第339章 最後時分
徐一曼是個好醫生,但卻不是一個好的心理醫生。她自然知道自己的心魔是怎麼來的,可是這麼多年來,她卻始終都沒有辦法在往前跨一步了。每當她看到瀕臨死亡的活人的時候,她總是忍不住想起幾年前的事情。
那個時候,她的心裏還沒有那麼多雜念。那個時候,她還不認為死人比活人要善良的多。
一切都源於那個出車禍受了重傷的病人。趕到醫院的時候,這個病人一隻腳已經踏進鬼門關了。
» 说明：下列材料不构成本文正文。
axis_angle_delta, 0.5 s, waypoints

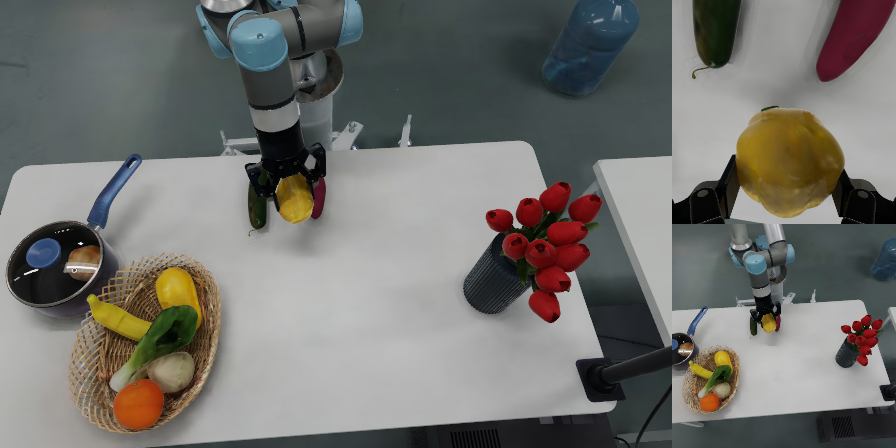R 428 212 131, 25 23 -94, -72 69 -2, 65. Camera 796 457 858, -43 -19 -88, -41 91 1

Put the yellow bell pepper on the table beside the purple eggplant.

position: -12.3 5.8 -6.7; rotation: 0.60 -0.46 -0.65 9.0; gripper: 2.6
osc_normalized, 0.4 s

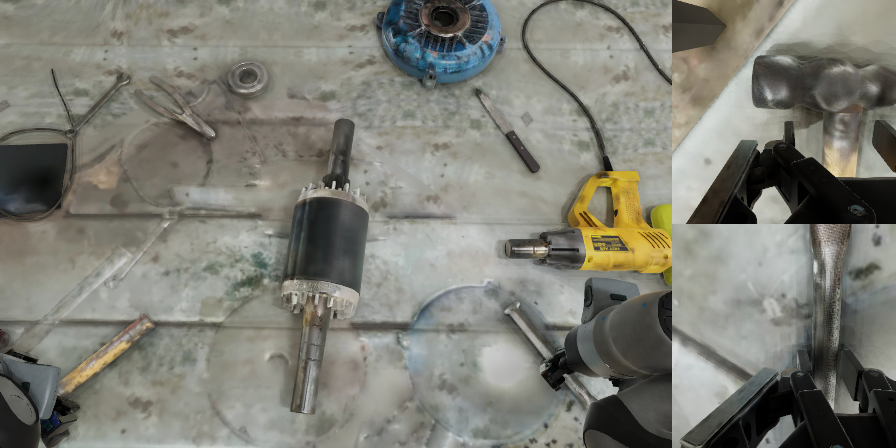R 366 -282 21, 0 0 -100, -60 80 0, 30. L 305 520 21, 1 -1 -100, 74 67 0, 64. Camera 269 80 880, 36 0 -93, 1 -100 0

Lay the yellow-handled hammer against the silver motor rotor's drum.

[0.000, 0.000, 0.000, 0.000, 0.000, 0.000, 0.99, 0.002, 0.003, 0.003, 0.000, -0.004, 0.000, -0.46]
他外表看起來只有一些擦傷而已,似乎是從一場打大車禍中僥倖逃生的那個幸運兒。用家屬的話說,出事之後他和其餘人一樣,看起來一點事情都沒有,他冷靜的報了警,甚至連120都沒有大。
如果不是十分鐘后他忽然摔倒在地上一動不動,怎麼都叫不醒的話,他的家人甚至沒有計劃要將他送到醫院來。
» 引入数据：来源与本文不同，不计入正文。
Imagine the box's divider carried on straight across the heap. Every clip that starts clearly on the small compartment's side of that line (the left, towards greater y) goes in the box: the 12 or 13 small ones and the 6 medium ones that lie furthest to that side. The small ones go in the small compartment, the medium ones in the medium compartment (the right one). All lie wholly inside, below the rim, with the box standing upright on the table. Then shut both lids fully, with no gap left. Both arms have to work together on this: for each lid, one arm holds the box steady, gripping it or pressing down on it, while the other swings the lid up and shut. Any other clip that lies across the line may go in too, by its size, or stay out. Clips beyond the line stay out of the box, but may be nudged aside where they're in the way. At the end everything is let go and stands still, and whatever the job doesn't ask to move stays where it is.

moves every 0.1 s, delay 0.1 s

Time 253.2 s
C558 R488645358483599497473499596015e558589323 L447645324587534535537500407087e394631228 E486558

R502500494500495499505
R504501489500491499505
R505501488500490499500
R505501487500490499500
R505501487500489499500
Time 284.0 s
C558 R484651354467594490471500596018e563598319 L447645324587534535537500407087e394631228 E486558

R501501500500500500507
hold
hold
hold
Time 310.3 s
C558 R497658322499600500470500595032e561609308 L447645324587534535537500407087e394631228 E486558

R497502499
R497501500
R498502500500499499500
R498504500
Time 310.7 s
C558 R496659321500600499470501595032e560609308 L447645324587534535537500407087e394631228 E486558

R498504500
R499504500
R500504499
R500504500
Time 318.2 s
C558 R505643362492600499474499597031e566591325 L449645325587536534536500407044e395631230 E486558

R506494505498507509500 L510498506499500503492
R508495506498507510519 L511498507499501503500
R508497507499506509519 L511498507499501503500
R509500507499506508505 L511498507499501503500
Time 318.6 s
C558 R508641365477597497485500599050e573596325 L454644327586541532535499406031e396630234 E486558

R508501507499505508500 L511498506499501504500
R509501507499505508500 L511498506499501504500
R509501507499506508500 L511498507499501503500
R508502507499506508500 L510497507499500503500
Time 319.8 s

他外表一點事情都沒有,可是他的五臟六腑幾乎都碎了。沒有外傷的內出血在任何時候,都是一種隨時可以要了命的嚴重病情。更何況,這家人足足耽擱了十五分鐘才打了120。即便是華佗在世,他也完全救不活了。
這台手術足足做了四個小時,從傍晚到夜晚。
徐一曼六次從死神的手裏奪回了他的生命,可最後一次,她還是輸了。
這是一台所有醫生都看得出徐一曼儘力了的手術,可病人看不出來。
“好好的人送到醫院怎麼就死了?”
“你們醫生只知道收錢,什麼都不會做。”
“不行,我們要說法。”
那不是徐一曼第一次面對死亡,但那是徐一曼第一次接觸法醫。
“死人是不會說謊的。”那是那個法醫告訴她的話。
屍檢報告很快出來,法醫很快明確了死者死因,在這台手術中,徐一曼已經做了自己能做到的一切。醫生並不是神仙,他們沒有辦法保證能將每一個一腳踏進鬼門關的患者拉回來,他們只能做最大的努力。
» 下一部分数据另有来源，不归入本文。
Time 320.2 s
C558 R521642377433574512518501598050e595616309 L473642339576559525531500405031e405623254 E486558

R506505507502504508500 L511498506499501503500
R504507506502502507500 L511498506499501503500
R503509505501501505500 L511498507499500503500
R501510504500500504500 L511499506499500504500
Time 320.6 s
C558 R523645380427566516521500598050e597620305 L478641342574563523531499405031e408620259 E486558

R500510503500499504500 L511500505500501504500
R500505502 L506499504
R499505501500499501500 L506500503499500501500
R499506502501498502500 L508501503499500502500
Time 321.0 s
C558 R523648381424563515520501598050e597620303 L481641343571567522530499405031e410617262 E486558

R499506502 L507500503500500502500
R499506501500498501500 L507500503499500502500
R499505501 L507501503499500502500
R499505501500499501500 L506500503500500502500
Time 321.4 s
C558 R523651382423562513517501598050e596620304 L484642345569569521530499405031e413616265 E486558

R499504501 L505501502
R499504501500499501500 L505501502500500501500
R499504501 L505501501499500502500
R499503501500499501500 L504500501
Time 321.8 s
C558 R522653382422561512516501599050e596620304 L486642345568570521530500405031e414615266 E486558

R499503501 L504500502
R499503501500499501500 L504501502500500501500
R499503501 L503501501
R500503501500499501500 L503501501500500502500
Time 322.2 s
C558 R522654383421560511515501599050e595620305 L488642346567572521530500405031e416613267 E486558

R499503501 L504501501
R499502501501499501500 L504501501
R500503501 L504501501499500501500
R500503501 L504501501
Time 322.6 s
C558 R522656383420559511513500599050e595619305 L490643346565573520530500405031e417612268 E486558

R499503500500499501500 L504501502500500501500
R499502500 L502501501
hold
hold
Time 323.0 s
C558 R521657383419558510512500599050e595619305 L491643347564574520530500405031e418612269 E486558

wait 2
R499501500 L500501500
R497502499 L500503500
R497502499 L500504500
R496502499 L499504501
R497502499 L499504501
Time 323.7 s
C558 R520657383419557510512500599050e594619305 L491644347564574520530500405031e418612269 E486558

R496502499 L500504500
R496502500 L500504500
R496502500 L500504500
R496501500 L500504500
這樣的結果是死者家人不能承受的,他們每日坐在醫院門口,要求院方交出徐一曼,要求徐一曼以及醫院賠償一百萬。日復一日,彷彿他們從來不需要工作。彷彿他們從來沒有看到屍檢報告,彷彿人是徐一曼殺了的。
院方被折磨,徐一曼被折磨,那天徐一曼終於忍不住,不顧大家的勸阻出去和家屬對峙。換來的結果就是,病人家屬像是一條條瘋狗,在人來人往的醫院門口,扒光了徐一曼的衣服,將她的尊嚴一絲一絲剝落。
知道醫院保安反應過來的時候,徐一曼的尊嚴已經被撕成了碎塊。
路人們自然不知道發生了什麼事情,可他們樂於看一個女人,尤其是漂亮的女人被當街羞辱。那天,拍照所用的燈光如同白晝。第二天,徐一曼狼狽的逃離了她的老家,從此再也沒有回去過。
徐一曼覺得自己到了龍城市就可以重新開始,可是從那個時候開始,徐一曼發現自己再也沒有辦法面對將死之人了,她沒有把握能夠救活每一個人,她告訴死人不會說謊,她告訴自己只要當一名法醫,就再也不用遭遇她曾經遭遇過的事情。
現在她又要面對自己最不想要面對的事情。
江河說只是說:“救護車還要幾分鐘才能過來,現在,你是這裏唯一的醫生。”
幾分鐘對於一個瀕死之人來說,自然是生與死的距離。
徐一曼看着邵老,身子忽然停止了抖動,因為她看到江河的眼睛裏,淚水在打轉。
“你找到你的感情了。”徐一曼幾步走了過來。
“沒有。”江河回答。
學會了口是心非,是擁有感情的第二步。
徐一曼忽然覺得世界都安靜了,廣場上吵雜的人聲,忽然就像是商量好的一樣停了下來。這讓徐一曼想起了自己讀初中的時候,班主任離開之後,孩子們就按耐不住吵鬧了起來,可忽然間,大家又會一同安靜下來,像是老師已經回來似得。
她的同桌告訴她,這個時候,是有天使從頭上路過了。
她又想到了初中時同桌問她長大后想要做什麼工作,她斬釘截鐵回答醫生。她母親的身體一直不好,她最大的願望就是當一名醫生,然後能治好自己母親的病。
她說醫生和天使一樣,都是救人的。
可什麼時候,她忘了呢?
她忽然走向了江河,說道:“我說什麼你就做什麼,現在邵老的情況很危險,救護車還有多長時間到?”
“可能,三分鐘。”江河猜測到。
離新年只有不到十五秒了。
大年三十二十三點五十七分,袁軍像是一條瘋狗一樣往廣場邊緣跑去,在廣場的四周,停靠着幾輛救護車,防止十萬人的廣場上出現什麼意外。可廣場人山人海,別說是一輛救護車了,就是一輛自行車也難有立錐之地。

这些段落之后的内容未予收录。